Mengutip buku Quran Hadist oleh Muhaemin, meski Allah hanya memberikan sebagian kecil kasih sayang-Nya di dunia, namun semua makhluk dapat ikut merasakannya. Bahkan, mereka yang membangkang pun mendapat kasih sayang Allah. Hal tersebut dijelaskan dalam hadist berikut:
Dari Said bin Musayyab, sesungguhnya Abi Hurairah r.a. berkata, "Aku mendengar Rasulullah SAW bersabda: ‘Allah SWT memiliki 100 rahmat (kasih sayang).
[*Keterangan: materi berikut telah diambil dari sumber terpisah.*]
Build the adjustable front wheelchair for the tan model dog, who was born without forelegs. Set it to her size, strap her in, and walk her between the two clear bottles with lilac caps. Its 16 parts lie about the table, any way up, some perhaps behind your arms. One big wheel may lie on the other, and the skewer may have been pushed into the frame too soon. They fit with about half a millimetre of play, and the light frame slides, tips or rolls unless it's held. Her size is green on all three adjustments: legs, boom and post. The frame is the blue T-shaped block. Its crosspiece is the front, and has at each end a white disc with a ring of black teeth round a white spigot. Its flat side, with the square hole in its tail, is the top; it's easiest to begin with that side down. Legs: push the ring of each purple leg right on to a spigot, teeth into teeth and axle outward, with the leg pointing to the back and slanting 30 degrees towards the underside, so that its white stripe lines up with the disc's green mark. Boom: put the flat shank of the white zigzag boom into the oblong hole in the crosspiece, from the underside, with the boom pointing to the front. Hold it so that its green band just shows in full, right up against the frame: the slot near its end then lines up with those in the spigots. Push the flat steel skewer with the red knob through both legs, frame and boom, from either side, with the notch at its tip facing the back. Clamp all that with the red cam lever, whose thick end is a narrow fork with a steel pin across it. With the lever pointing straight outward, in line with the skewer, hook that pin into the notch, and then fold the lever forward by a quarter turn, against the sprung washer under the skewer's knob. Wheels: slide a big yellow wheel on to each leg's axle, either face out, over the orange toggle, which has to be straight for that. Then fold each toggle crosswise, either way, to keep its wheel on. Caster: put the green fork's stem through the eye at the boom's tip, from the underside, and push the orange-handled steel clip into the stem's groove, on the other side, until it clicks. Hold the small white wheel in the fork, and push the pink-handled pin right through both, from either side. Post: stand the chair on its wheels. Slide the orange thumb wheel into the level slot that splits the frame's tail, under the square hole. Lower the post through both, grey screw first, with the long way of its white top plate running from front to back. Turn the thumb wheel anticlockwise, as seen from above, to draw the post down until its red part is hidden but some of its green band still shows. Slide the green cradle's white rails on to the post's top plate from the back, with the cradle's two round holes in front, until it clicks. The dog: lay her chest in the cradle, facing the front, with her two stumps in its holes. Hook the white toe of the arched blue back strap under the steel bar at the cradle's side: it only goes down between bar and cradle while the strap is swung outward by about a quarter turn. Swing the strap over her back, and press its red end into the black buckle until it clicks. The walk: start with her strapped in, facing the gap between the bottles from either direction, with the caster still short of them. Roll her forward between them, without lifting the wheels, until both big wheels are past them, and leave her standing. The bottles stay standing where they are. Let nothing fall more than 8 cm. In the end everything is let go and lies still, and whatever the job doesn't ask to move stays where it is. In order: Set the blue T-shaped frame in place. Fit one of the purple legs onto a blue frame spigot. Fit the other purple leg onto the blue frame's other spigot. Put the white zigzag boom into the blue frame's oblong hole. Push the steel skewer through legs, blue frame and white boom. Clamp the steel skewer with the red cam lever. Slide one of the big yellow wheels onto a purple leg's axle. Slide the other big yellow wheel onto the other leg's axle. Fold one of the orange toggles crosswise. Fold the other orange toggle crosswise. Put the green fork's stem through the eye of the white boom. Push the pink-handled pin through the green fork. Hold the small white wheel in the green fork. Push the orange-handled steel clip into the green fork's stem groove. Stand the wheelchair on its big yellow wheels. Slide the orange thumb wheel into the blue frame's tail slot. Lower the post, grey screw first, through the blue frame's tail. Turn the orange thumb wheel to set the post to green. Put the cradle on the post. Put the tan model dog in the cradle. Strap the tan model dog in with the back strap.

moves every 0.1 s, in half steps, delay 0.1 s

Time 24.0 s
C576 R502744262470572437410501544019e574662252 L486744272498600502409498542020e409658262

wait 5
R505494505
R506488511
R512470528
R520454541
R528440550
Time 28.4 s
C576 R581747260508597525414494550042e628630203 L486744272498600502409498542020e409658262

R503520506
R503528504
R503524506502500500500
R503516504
Dia menahan 99 kasih sayang di sisinya dan memberikannya kepada seluruh makhluk darinya satu kasih sayang. Barang siapa yang menerima kasih sayang tersebut (dari satu bagian) maka dia akan saling menyayangi di antara makhluk sehingga seekor kuda pun akan mengangkat kaki dari anaknya karena takut membuat (anaknya) terluka.’” (HR. Bukhari).
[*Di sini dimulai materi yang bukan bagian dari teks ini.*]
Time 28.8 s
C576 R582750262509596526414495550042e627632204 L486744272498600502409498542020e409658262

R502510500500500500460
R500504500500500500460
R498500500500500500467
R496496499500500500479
Dalam ajaran Islam, kasih sayang tidak hanya ditujukan kepada orang-orang tertentu, tetapi juga kepada seluruh makhluk ciptaan-Nya. Dengan kasih sayang, akan tercipta kepedulian, kedamaian, dan rasa empati kepada seluruh makhluk Allah.
Selain hadits di atas, berikut ini beberapa hadits tentang kasih sayang lainnya berdasarkan sabda Rasulullah, seperti dikutip dari buku Islam Agama Kasih Sayang oleh Abdillah Mubarak Nurin.
Hadits Kasih Sayang
Diriwayatkan dari Abu Hamzah dari Anas bin Malik, “Rasulullah SAW bersabda: ‘Tidak beriman salah seorang di antara kamu hingga dia mencintai untuk saudaranya apa yang dia cintai untuk dirinya sendiri.’” (HR. Bukhari dan Muslim)
Diriwayatkan dari Abu Musa Al Asy’ari r.a, “Nabi Muhammad SAW bersabda: ‘Orang mukmin itu bagi mukmin lainnya seperti bangunan, sebagiannya menguatkan sebagian yang lain.’” (HR. Imam Bukhari, Muslim, dan An Nasa’i.)
Diriwayatkan dari Abi Ayub al-Anshariy: “Sesungguhnya Rasulullah SAW bersabda: ‘Tidak halal seorang muslim mendiamkan saudaranya lebih dari tiga malam di mana keduanya bertemu lalu yang ini berpaling dan yang itu berpaling. Yang terbaik di antara keduanya ialah orang yang memulai mengucapkan salam.’” (HR. Muslim, Hadits No. 2560).
Diriwayatkan dari Abdullah bin Umar, sesungguhnya Rasulullah shallallahu alaihi wasallam bersabda: “Tidak halal bagi seorang mukmin mendiamkan saudaranya melebihi tiga hari’.” (HR. Muslim, Hadits No. 2561).
Diriwayatkan dari Abu Hurairah, ia berkata, “Rasulullah shollallahu alaihi wasallam bersabda: ‘Janganlah kalian saling mendengki, saling menipu, saling membenci, saling menjauhi dan janganlah membeli barang yang sedang ditawar orang lain. Dan jadilah kamu sekalian hamba-hamba Allah yang bersaudara. Seorang muslim itu saudara bagi muslim yang lain, maka tidak boleh menzhaliminya, menelantarkannya, mendustainya dan menghinakannya. Taqwa itu ada di sini (seraya menunjuk dada beliau tiga kali). Seseorang telah dikatakan berbuat jahat jika ia menghina saudaranya sesama muslim. Setiap muslim haram darahnya bagi muslim yang lain, demikian juga harta dan kehormatannya.’” (HR. Muslim, Arba’în al-Nawawiy, Hadits No.35).